Companies like Maine Grains and King Arthur are challenging the commodity pressures in flour markets using methods that were pioneered in the craft beer and local-produce markets. The commodity industry takes flour as flour — just an ingredient, the cheaper the better. But baking is also an emotional experience, an act of creation in its beauty and intensity, a longstanding symbol of the home. And it provokes, in some, a yearning to connect with local soil and local land.
That’s the appeal of a company like Maine Grains, which operates out of a repurposed jailhouse, and a new generation of regional grain companies, like Cairnspring Mills in Washington State and Castle Valley Mill in Pennsylvania. These mills produce not only whole wheat flours but also distinctive grains, such as yecora rojo, heritage red fife and spelt. Amy Halloran, the author of “The New Bread Basket,” about the local grain industry, told me these companies are making an effort to deliberately ignore the single-minded approach of the commodity market in favor of “best practices” for their regions.
Offering a distinctive, high-quality product and engaging deeply with customers aren’t exactly new ideas. But they aren’t what has been called for in commodity-based businesses, which are trapped by global market prices and aim to control the market by brute efficiency. Yet King Arthur and the regional grain companies manage to sell their product at higher prices than do General Mills and Ardent Mills, and also manage to escape, to some degree, the relentless pressures of commodity pricing.
If King Arthur is basically a medium-size, employee-owned corporation that tries to be good, a regional mill like Maine Grains represents a more radical vision: the return of true agricultural localism. As Amber Lambke, the founder and chief executive of Maine Grains, told me, there’s more to that vision than selling a fancy type of flour. The local mill is the missing link in a local food economy that sees regional trade between farmers, bakeries, beer breweries and raisers of livestock.
The regional grain industry also employs more people, relative to its size: Whereas the giant mills are highly automated, run by employees sitting in a control room, stone-milling methods demand more labor. A place like Maine Grains will never come close to competing in terms of efficiency or price. Yet it exists and is growing.

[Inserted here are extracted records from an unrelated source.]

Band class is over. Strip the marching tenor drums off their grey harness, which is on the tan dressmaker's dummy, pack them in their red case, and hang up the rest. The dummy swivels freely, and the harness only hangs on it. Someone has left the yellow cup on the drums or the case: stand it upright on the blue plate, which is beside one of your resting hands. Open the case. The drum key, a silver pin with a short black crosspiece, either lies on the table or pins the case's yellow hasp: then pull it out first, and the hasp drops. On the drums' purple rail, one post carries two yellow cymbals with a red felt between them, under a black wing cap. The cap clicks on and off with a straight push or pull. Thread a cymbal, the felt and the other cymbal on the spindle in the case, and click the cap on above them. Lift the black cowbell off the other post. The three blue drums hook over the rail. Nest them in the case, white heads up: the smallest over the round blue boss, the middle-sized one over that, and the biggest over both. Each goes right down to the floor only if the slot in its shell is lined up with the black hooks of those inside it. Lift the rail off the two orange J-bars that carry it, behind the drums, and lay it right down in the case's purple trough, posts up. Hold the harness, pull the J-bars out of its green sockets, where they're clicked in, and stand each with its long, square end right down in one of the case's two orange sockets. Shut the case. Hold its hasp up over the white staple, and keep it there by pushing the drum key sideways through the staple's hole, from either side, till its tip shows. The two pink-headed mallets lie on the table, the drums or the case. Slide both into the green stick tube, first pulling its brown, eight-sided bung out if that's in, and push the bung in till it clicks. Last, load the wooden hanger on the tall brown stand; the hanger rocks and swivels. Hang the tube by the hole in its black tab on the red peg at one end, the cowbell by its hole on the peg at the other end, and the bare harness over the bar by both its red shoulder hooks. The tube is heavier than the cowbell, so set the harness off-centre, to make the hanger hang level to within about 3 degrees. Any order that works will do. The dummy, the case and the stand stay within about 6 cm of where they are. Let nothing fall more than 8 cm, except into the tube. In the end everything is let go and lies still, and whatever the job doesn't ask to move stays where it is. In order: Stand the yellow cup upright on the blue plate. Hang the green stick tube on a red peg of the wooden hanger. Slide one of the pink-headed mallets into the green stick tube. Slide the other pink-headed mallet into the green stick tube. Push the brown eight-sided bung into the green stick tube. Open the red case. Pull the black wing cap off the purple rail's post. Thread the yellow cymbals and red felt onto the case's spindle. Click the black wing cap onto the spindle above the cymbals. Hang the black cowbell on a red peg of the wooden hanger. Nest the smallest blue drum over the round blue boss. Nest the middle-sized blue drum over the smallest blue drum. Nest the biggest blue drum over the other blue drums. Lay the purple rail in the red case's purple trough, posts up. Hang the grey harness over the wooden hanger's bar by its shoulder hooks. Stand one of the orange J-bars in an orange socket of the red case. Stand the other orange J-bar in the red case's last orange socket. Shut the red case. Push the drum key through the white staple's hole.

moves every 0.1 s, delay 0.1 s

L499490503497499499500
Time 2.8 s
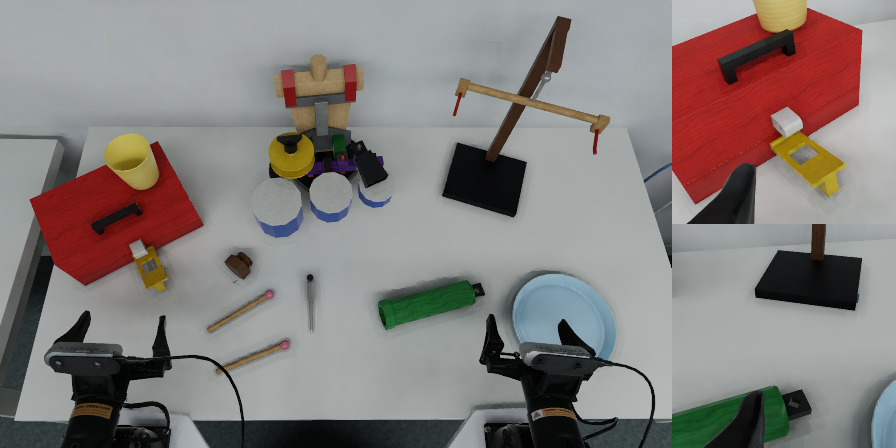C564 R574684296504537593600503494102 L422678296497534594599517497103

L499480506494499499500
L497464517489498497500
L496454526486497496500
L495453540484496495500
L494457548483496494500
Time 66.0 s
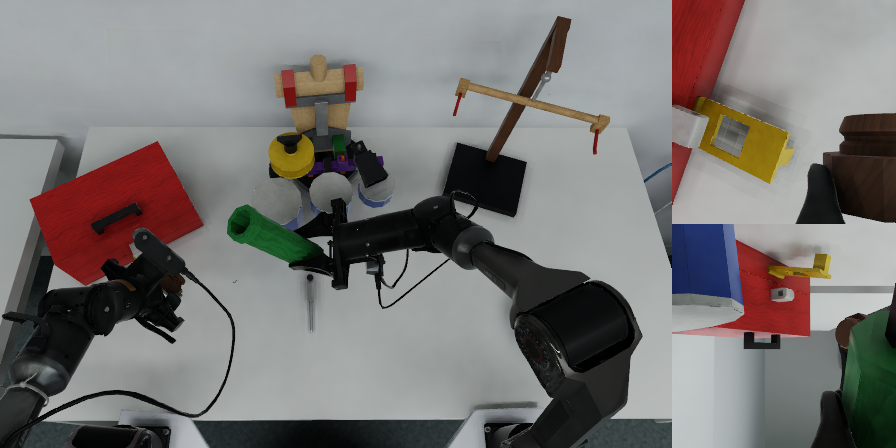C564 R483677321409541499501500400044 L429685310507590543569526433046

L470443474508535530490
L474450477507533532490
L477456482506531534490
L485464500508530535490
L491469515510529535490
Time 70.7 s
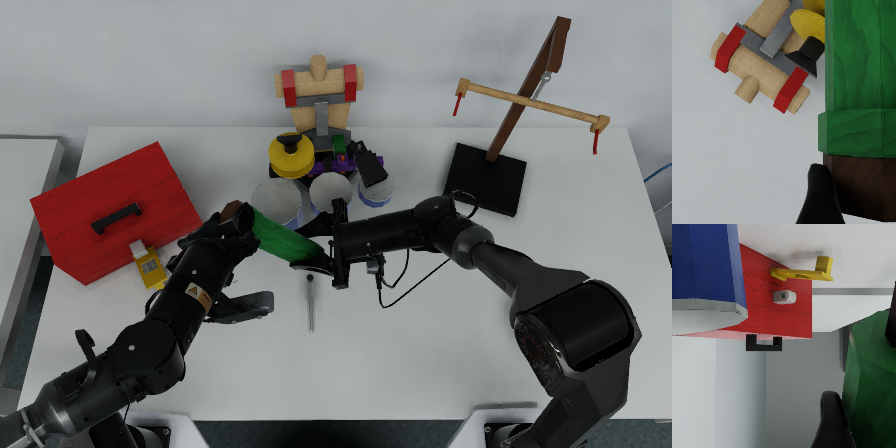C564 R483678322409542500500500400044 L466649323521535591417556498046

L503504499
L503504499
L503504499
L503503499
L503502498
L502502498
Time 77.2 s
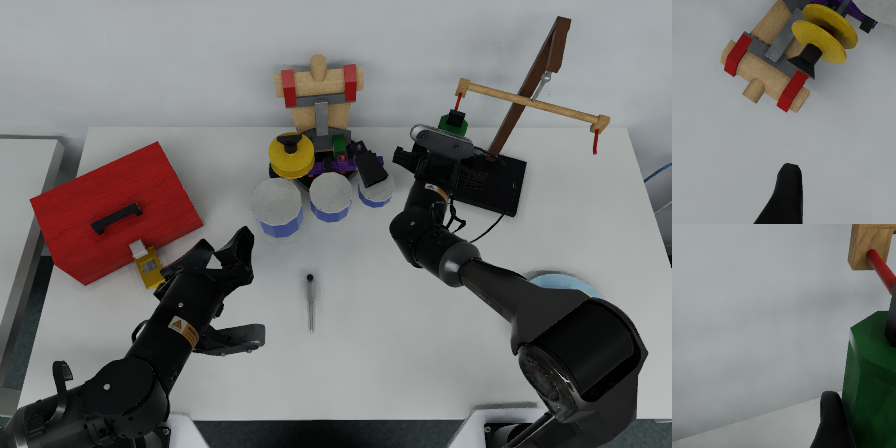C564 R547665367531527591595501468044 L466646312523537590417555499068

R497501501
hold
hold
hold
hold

Could more parts of the American economy be restructured along these lines, with employees as beneficiary-owners, with more people doing more work in companies operating on a more reasonable, human scale? We have, for the past few decades, put our faith in an economic model that insists that everyone will be better off if we do everything to make production as cheap as possible, keeping prices and salaries low, and make every region of the economy highly specialized. That approach, it turns out, does make some people rich, but it does not help everyone.
The flour industry might seem an unlikely arena for business innovation. There was once a time, in the 1990s and 2000s, when it was widely thought Silicon Valley would show us the way to a better, fairer economy, creating entire ecosystems of companies with distinctive offerings. Yet that was before the emergence and eventual dominance of Amazon, Facebook and Google. Instead of high-tech, it is low-tech businesses like craft beer and community-supported agriculture that seem to stand at the forefront of economic transformation.
If it can happen with flour, it can happen anywhere.